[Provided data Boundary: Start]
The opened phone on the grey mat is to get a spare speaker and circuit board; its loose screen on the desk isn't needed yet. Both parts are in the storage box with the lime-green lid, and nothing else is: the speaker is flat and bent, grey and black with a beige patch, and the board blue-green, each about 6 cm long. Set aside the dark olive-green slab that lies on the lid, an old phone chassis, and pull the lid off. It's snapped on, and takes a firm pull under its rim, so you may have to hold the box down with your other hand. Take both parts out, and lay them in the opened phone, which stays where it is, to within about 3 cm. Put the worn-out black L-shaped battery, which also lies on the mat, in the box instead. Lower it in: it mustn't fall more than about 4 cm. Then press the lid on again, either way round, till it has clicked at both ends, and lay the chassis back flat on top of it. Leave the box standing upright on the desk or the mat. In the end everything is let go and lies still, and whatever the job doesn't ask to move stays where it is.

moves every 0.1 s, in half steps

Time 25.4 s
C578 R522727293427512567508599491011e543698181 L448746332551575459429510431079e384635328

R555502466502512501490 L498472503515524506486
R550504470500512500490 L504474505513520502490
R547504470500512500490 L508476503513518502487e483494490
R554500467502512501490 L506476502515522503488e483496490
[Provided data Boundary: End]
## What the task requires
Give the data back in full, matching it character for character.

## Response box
The opened phone on the grey mat is to get a spare speaker and circuit board; its loose screen on the desk isn't needed yet. Both parts are in the storage box with the lime-green lid, and nothing else is: the speaker is flat and bent, grey and black with a beige patch, and the board blue-green, each about 6 cm long. Set aside the dark olive-green slab that lies on the lid, an old phone chassis, and pull the lid off. It's snapped on, and takes a firm pull under its rim, so you may have to hold the box down with your other hand. Take both parts out, and lay them in the opened phone, which stays where it is, to within about 3 cm. Put the worn-out black L-shaped battery, which also lies on the mat, in the box instead. Lower it in: it mustn't fall more than about 4 cm. Then press the lid on again, either way round, till it has clicked at both ends, and lay the chassis back flat on top of it. Leave the box standing upright on the desk or the mat. In the end everything is let go and lies still, and whatever the job doesn't ask to move stays where it is.

moves every 0.1 s, in half steps

Time 25.4 s
C578 R522727293427512567508599491011e543698181 L448746332551575459429510431079e384635328

R555502466502512501490 L498472503515524506486
R550504470500512500490 L504474505513520502490
R547504470500512500490 L508476503513518502487e483494490
R554500467502512501490 L506476502515522503488e483496490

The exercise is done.